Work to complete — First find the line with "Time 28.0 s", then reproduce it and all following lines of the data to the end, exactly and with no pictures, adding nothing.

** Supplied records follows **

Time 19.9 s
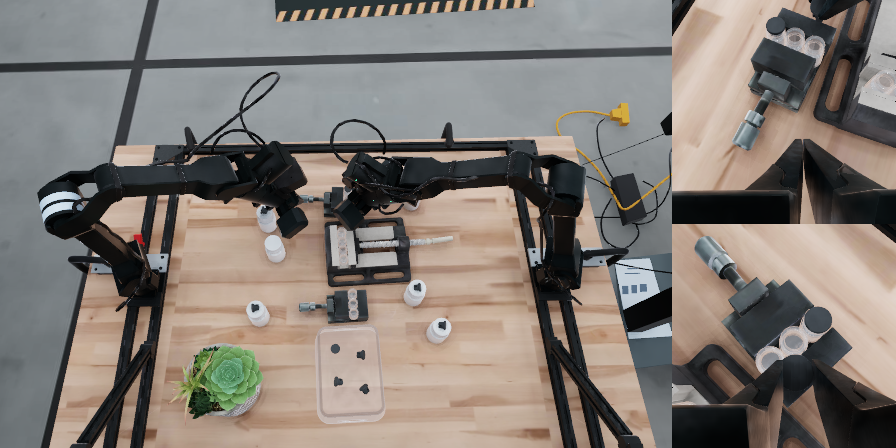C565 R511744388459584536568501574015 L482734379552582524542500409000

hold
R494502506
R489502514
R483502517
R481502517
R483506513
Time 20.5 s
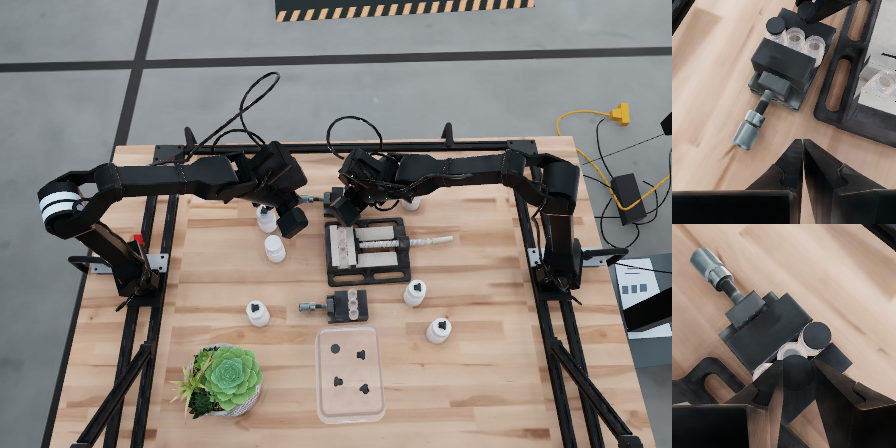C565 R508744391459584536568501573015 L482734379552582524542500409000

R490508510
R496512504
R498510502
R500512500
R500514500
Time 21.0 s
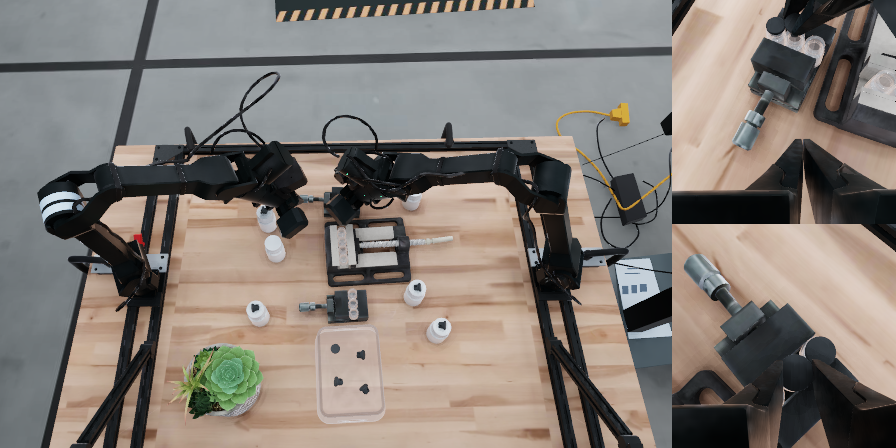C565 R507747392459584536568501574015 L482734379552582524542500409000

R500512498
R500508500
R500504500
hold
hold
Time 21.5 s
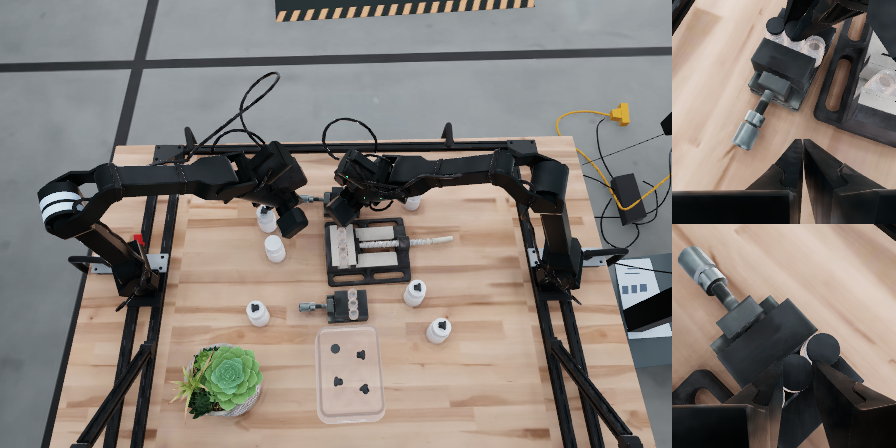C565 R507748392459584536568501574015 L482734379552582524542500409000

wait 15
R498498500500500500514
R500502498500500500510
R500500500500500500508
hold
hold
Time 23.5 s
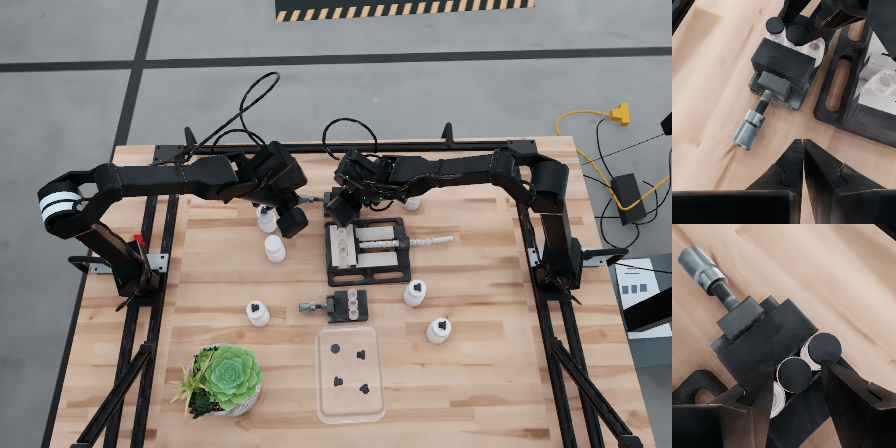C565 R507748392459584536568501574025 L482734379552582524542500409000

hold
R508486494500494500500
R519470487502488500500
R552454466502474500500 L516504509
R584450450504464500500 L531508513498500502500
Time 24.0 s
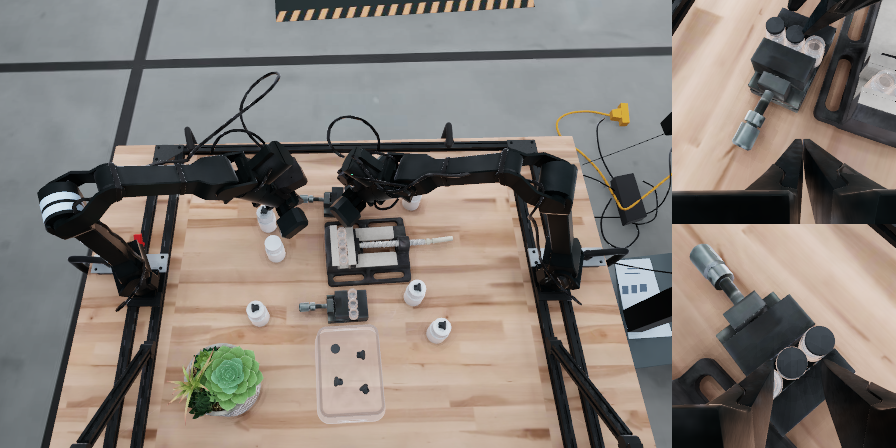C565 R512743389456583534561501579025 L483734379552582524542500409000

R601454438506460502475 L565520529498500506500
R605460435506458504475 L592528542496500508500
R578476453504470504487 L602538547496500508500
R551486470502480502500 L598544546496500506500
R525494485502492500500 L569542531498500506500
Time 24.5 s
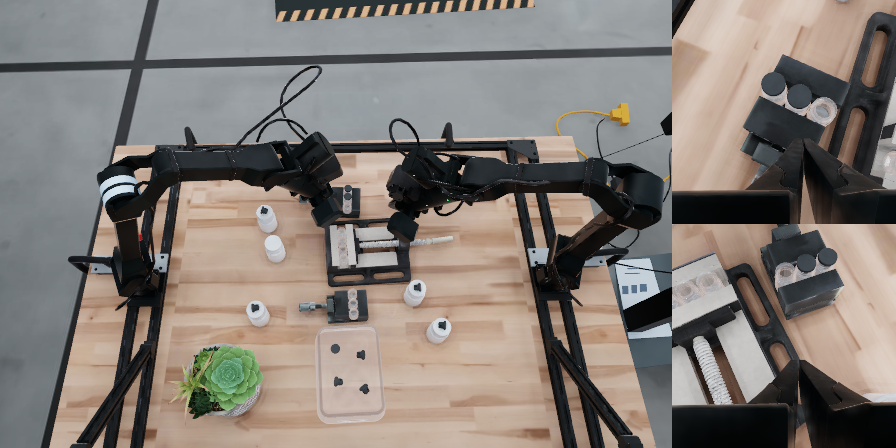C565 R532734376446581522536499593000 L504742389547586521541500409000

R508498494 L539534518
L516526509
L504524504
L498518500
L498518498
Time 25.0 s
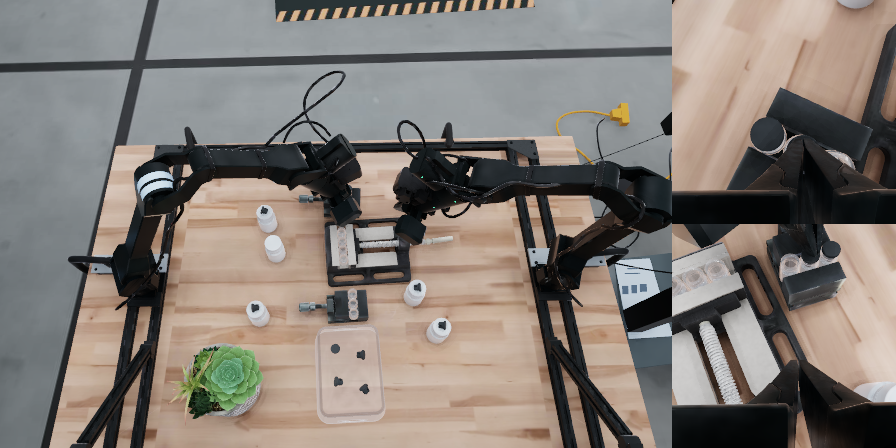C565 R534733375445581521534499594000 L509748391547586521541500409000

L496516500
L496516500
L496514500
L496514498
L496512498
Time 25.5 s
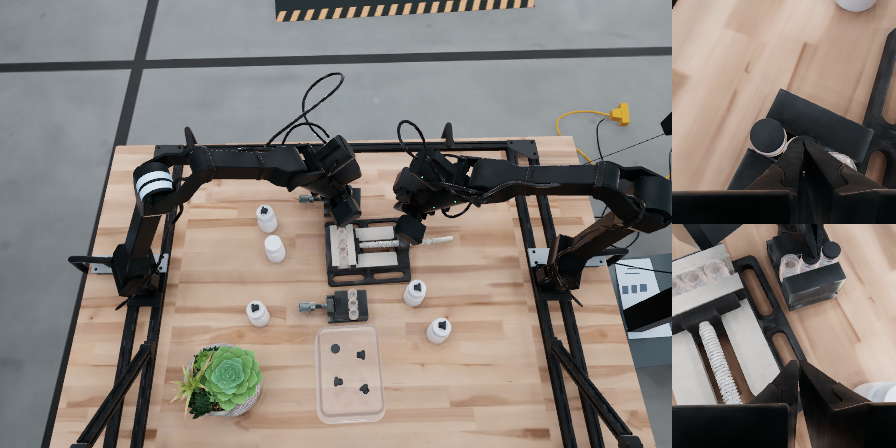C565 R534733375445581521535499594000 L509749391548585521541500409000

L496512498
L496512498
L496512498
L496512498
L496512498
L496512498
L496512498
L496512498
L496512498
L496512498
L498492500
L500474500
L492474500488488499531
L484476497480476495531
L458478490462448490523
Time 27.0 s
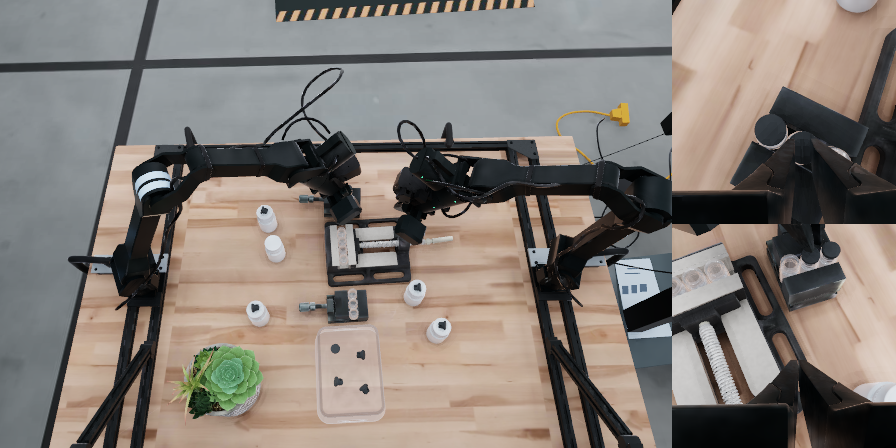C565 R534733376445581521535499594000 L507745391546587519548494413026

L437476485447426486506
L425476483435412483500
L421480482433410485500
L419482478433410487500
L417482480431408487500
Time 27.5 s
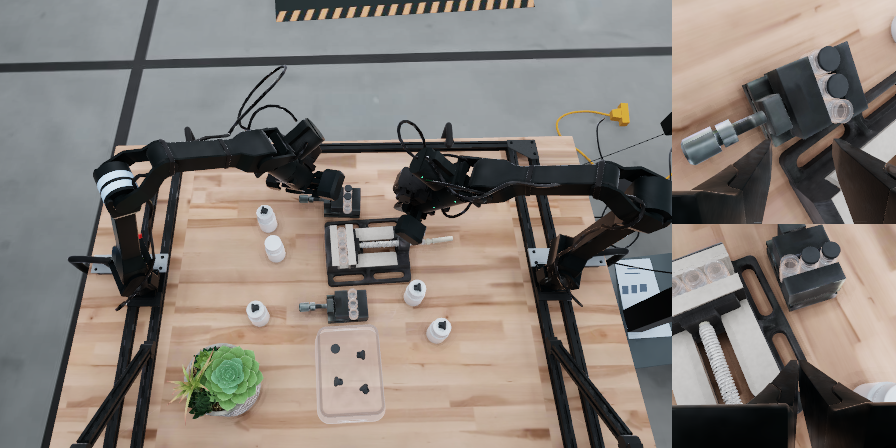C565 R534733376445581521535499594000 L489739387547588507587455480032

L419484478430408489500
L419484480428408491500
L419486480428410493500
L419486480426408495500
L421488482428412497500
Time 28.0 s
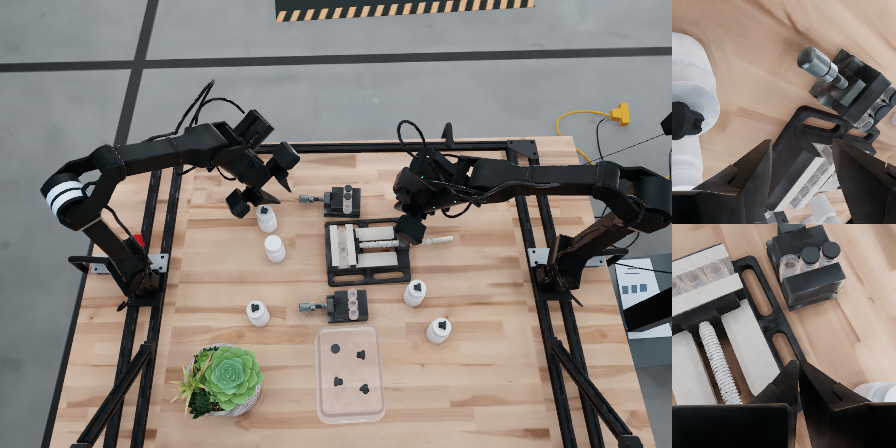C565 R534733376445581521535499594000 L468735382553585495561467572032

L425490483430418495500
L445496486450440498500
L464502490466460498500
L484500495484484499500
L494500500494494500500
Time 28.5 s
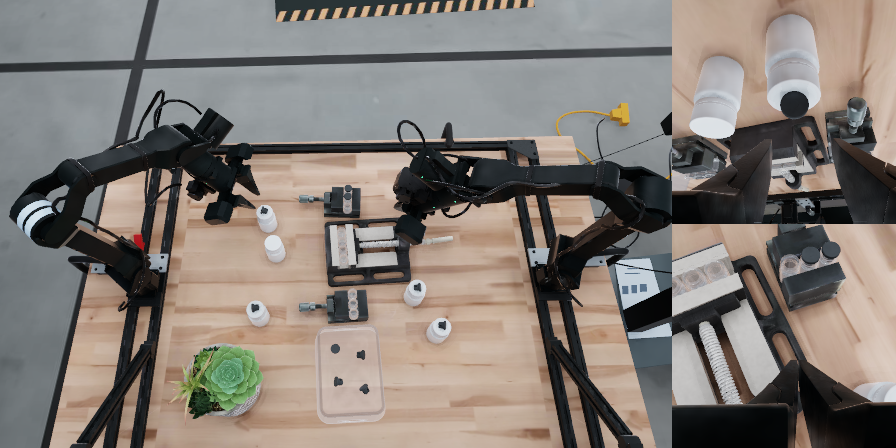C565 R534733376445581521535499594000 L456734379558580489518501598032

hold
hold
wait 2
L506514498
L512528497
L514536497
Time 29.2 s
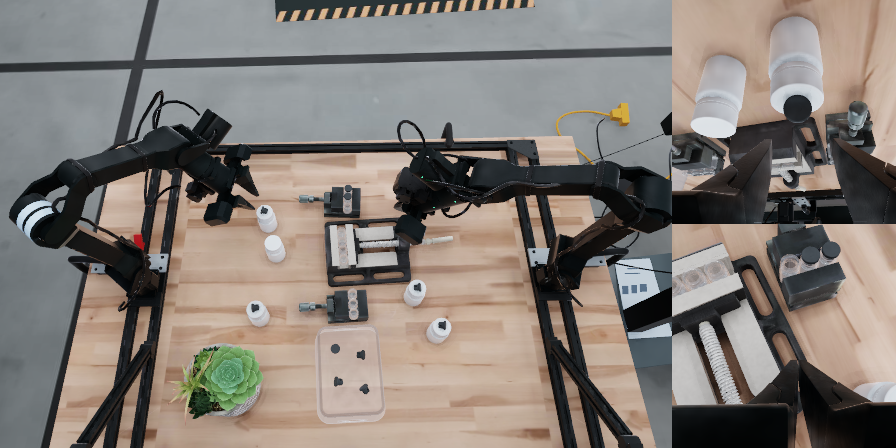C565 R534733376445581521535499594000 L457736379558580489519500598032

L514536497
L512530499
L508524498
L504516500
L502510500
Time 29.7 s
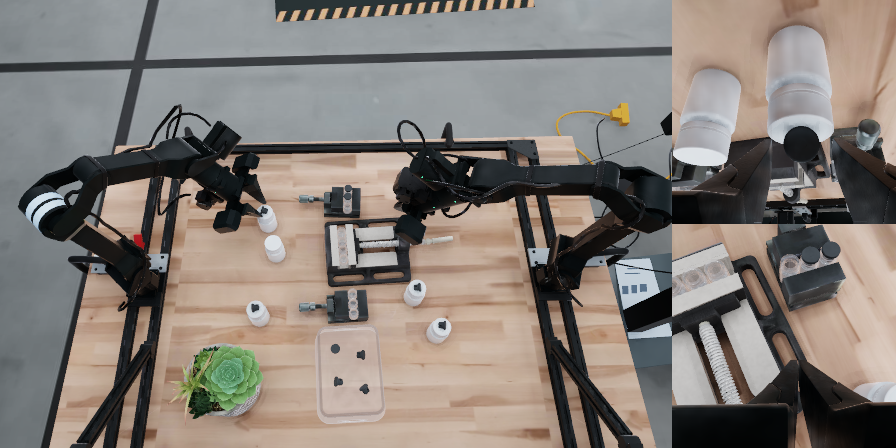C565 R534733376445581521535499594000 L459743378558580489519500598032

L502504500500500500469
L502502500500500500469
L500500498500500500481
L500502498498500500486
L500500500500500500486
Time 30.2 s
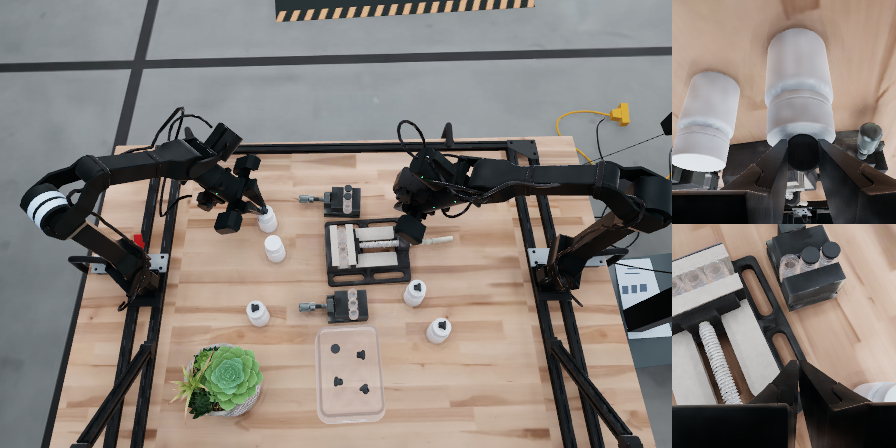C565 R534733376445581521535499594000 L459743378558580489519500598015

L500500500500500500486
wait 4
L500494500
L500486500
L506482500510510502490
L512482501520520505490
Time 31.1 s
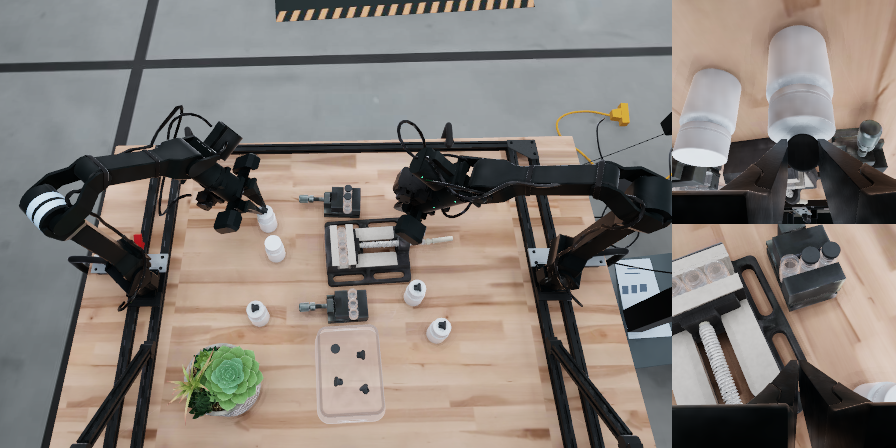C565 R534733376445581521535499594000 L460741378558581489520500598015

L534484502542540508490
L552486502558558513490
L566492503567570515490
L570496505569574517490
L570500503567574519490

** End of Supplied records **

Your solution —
Time 28.0 s
C565 R534733376445581521535499594000 L468735382553585495561467572032

L425490483430418495500
L445496486450440498500
L464502490466460498500
L484500495484484499500
L494500500494494500500
Time 28.5 s
C565 R534733376445581521535499594000 L456734379558580489518501598032

hold
hold
wait 2
L506514498
L512528497
L514536497
Time 29.2 s
C565 R534733376445581521535499594000 L457736379558580489519500598032

L514536497
L512530499
L508524498
L504516500
L502510500
Time 29.7 s
C565 R534733376445581521535499594000 L459743378558580489519500598032

L502504500500500500469
L502502500500500500469
L500500498500500500481
L500502498498500500486
L500500500500500500486
Time 30.2 s
C565 R534733376445581521535499594000 L459743378558580489519500598015

L500500500500500500486
wait 4
L500494500
L500486500
L506482500510510502490
L512482501520520505490
Time 31.1 s
C565 R534733376445581521535499594000 L460741378558581489520500598015

L534484502542540508490
L552486502558558513490
L566492503567570515490
L570496505569574517490
L570500503567574519490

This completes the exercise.